Other design systems don't let you be you and writing from scratch sucks. I wrote something very similar to tailwind in 2015 but every time I switch projects I don't want to re-invent it and ramp everyone else up on it so I was thrilled when tailwind gained widespread adoption.

I'm really curious about what happened with @Cooperbuilt and tailwind. There are tradeoffs and I can imagine situations where it's not the best choice, but if I had the choice from a coding style/philosophy point of view, I'd pick it in a heartbeat. Maybe I need to seek out more commentary from the other side. Please share if you know any good articles bashing tailwind 🙂

Cooperbuilt commented 3 months ago

@danieluhl we use utterances for this so we get a GitHub issue per episode and on the suggestions page - so far it's been a good system to keeping out spam.

On to shad. I've reflected since our episode. I could see a real benefit to shad for agencies and other factory verticals where you need design systems frequently, but they need to be tailored. I can also see it being a big win for small companies that can't afford a design system team. The dependency management side of things is worrying though. It's definitely something we face now with other design systems, but the industry has built a lot of tooling around solving that problem (we have npm, dependabot, renovate). For shad, it's outside of even the npm world and into something entirely different. I'd wager they, or someone in the community, will eventually build something to make this easier but it's not a guarantee. This is made less of a guarantee because the shad update problem is local to shad, where general dependency update problems are global. As such, many more developers were brought to bear to solve them.

On to tailwind. A pound of salt is necessary here. I used this for a decent sized side project (more than 50ish components in a data driven sass application). In the beginning I had some fun with it. Over time, I found myself reaching more and more for the docs to figure out how to accomplish things I knew how to do in vanilla css. This friction frustrated me enough that I escaped out into vanilla css and continued writing that. Another thing - there's just a mental barrier for me with styles in my jsx/tsx. Especially when typescript is involved, adding tailwind felt like the ratio of signal to noise in my components went upside down. Coming back to a file with both typescript and tailwind made the file extremely noisy to re-read and grok. I know this is an older mindset born of "separation of concerns" in the old web, but I think there is still merit to it.

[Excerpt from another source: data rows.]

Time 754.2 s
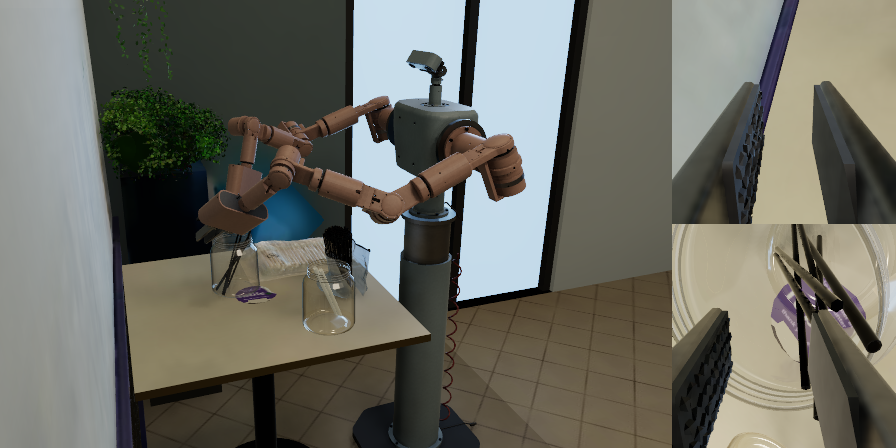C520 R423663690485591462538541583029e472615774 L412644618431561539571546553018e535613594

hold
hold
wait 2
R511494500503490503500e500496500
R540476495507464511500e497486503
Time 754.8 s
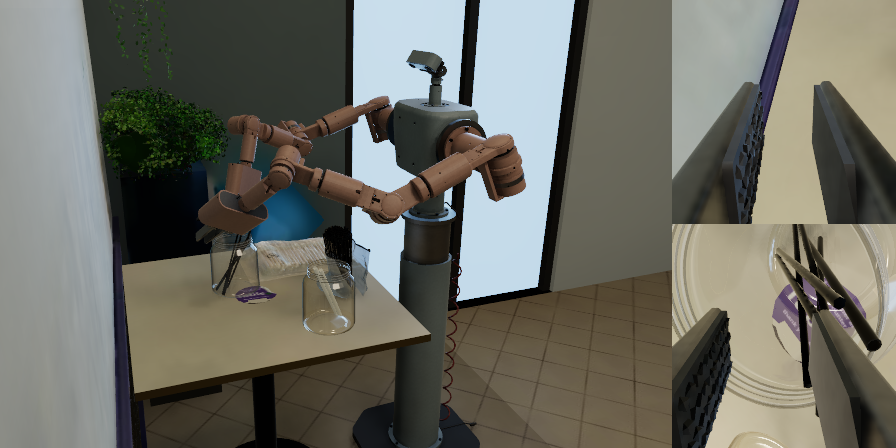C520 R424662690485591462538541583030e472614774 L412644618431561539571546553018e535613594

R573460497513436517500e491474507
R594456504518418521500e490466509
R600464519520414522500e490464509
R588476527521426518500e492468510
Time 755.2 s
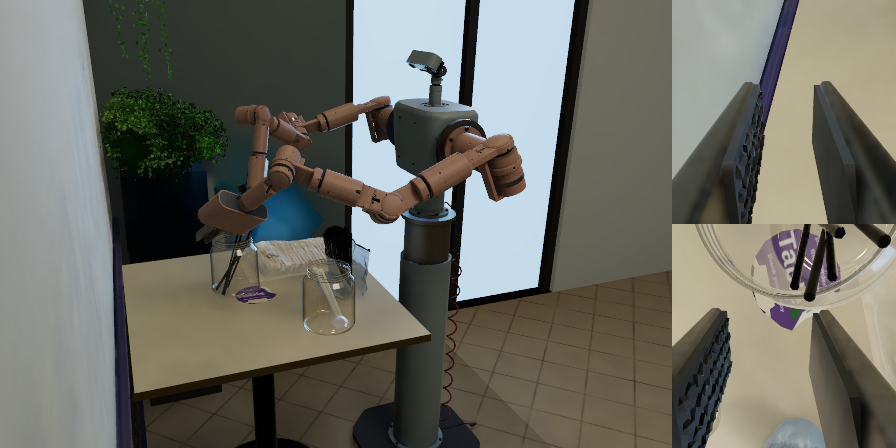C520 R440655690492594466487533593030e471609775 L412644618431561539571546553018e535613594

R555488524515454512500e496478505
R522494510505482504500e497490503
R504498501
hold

hamlim commented 3 weeks ago

[!WARNING] This is pretty rant-y since I'm writing this while listening to the episode in 2x, so it might not be well formed :joy:

I think the core value prop (or more so "founding principle") for shadcn/ui is that web developers have always needed to maintain their dependencies, and it's only trying to make that more clear to us.

Dependency management is a pain in the ass butt, but because it's named explicitly, no one (from what I've seen at least) considers it as part of the regular software maintenance that we need to do. Tools have made it easier to manage, but you still are on the hook for dependencies that you use to solve your business needs. Even though we have tools to help keep them up to date, and even upgrade automatically (in some cases), we trade that off for ease of customizing.

You can't easily patch <your-favorite-bundled-component-library> to customize it for some specific use case for example, but you can do that more easily with shadcn/ui.

However, there are always trade offs, with shadcn you're trading off ease of upgrades for ease of customization.

Longer term - I think codemods (e.g. Grit, or even AI assisted codemods) will help ease the upgrade process and offer a nice middle ground for managing code that's "inlined" as opposed to managed via a dependency manager.